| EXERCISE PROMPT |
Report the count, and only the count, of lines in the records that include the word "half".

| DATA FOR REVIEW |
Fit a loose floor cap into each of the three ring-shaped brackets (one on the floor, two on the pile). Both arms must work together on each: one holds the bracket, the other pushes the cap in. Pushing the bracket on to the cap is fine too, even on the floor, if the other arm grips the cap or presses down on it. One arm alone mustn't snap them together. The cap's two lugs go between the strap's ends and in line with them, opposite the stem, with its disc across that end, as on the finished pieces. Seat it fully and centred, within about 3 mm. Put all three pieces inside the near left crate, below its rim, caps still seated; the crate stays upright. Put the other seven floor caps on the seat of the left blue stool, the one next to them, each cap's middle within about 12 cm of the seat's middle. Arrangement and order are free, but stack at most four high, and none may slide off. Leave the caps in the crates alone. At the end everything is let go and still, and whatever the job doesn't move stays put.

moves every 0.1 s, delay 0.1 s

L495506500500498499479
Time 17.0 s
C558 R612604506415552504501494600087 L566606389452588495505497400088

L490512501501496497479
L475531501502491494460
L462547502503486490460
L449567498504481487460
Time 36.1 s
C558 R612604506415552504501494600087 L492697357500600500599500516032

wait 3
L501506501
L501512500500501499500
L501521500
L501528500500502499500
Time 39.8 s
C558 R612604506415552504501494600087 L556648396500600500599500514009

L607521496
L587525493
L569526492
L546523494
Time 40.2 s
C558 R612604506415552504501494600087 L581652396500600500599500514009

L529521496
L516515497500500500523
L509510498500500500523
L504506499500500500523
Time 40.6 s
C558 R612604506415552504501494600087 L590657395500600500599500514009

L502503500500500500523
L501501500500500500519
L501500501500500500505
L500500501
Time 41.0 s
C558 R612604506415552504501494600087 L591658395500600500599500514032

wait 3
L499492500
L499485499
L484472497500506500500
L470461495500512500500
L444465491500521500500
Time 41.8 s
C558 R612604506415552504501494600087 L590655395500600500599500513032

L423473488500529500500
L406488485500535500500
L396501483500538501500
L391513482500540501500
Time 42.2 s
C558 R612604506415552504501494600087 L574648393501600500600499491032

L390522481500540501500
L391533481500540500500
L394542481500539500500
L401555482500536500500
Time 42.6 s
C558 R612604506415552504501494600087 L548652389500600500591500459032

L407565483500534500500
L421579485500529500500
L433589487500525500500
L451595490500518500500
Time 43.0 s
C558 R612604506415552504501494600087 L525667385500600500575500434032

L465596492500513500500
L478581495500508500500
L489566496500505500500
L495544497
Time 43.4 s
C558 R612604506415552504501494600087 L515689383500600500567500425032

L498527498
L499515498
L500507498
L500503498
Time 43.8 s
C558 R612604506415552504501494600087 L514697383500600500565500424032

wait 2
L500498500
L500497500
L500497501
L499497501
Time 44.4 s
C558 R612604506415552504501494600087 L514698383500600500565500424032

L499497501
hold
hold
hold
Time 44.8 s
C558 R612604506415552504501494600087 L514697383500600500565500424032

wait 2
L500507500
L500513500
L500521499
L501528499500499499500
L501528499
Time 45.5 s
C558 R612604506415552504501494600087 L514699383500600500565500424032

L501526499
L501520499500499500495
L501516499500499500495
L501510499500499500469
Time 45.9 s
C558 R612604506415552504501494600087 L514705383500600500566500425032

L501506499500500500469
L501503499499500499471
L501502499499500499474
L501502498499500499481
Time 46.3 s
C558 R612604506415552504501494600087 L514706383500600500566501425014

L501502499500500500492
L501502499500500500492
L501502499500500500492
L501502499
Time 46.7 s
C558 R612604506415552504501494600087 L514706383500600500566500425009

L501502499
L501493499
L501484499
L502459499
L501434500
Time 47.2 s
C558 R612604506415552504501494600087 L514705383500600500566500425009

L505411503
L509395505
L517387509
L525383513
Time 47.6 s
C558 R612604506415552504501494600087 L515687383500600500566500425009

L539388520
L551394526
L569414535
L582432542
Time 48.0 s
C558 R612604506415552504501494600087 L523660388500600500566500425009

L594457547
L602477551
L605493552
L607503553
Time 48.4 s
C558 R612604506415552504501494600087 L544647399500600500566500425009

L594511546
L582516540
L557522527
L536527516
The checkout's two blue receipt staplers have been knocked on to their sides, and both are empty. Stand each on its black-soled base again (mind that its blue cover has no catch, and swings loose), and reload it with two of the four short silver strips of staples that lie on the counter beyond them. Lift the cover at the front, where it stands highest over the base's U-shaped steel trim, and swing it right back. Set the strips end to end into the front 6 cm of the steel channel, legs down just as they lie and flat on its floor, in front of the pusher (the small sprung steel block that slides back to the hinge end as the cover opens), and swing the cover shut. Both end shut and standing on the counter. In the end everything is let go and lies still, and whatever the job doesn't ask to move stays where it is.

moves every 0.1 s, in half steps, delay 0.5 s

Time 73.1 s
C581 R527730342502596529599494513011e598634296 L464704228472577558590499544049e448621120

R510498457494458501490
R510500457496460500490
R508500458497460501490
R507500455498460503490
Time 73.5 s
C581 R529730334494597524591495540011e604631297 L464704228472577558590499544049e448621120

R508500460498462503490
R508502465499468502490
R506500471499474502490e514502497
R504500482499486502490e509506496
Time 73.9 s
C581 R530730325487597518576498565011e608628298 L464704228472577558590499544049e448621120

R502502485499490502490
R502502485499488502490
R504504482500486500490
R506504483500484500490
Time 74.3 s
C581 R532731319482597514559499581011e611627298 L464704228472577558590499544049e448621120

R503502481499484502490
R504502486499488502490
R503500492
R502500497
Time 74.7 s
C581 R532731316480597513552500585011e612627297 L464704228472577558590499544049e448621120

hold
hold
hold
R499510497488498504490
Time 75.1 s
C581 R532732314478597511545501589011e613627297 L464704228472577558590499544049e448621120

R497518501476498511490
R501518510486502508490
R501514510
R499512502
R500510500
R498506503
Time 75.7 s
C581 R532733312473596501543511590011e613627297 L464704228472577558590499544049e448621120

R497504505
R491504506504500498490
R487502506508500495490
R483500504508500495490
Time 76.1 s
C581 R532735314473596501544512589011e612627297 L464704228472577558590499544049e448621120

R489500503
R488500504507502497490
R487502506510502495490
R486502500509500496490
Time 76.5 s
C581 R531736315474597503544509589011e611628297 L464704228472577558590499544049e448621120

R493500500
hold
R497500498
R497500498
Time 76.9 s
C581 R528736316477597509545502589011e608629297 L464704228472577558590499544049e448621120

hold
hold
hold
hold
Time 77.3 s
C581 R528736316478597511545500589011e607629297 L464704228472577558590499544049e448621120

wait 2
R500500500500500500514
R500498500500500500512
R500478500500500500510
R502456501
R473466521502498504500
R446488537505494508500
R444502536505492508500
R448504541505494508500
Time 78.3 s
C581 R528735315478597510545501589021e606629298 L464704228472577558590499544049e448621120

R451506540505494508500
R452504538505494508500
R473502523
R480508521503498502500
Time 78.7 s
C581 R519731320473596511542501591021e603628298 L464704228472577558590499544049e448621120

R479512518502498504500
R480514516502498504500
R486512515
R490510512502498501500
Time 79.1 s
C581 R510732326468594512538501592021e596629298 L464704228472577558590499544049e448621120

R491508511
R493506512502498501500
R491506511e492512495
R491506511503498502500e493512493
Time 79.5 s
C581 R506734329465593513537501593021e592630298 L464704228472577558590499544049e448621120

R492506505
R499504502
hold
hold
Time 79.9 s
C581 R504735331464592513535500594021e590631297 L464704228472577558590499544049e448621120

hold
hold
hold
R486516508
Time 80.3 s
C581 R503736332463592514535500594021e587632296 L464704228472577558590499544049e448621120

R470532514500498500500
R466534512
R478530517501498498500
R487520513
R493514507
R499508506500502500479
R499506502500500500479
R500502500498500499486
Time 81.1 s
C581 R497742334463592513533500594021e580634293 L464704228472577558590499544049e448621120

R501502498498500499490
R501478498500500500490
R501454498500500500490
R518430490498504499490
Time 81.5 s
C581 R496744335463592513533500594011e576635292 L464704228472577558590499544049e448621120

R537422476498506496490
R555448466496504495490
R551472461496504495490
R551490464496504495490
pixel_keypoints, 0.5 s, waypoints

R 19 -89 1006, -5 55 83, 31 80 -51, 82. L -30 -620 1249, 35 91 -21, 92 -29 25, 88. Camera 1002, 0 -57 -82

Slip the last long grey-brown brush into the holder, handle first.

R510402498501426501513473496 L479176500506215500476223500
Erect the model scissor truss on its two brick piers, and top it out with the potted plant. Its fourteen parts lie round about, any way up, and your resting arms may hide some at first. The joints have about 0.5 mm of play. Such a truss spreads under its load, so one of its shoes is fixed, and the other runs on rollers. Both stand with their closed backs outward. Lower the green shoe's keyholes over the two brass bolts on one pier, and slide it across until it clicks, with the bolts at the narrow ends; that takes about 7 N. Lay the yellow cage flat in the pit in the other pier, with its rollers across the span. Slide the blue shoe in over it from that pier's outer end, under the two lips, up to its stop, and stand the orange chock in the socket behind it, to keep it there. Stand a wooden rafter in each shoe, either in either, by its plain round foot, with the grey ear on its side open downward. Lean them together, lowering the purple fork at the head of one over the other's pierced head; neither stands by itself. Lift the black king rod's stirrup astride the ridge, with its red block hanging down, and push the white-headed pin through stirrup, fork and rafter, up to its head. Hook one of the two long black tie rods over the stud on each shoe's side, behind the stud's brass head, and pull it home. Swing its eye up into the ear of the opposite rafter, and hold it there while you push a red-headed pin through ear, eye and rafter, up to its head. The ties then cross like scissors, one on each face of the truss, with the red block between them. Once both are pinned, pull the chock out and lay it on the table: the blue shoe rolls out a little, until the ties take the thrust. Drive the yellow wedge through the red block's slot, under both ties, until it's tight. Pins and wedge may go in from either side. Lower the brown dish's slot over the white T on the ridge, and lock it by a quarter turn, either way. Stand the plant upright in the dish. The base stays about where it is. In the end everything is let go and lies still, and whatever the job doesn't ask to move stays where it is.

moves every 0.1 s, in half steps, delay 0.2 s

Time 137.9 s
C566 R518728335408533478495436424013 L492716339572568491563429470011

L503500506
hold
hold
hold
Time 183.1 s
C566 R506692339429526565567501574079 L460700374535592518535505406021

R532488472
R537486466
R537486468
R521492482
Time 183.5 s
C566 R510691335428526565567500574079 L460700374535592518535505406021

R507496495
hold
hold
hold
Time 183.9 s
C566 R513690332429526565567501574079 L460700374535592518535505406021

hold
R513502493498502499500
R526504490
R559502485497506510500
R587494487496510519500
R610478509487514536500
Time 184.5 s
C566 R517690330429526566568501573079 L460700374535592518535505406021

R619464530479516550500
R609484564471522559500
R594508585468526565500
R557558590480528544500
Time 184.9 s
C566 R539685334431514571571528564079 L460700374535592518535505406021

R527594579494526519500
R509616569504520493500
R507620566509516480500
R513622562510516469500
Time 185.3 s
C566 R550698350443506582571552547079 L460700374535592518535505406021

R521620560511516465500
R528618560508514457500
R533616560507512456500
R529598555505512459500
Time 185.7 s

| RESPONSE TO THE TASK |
2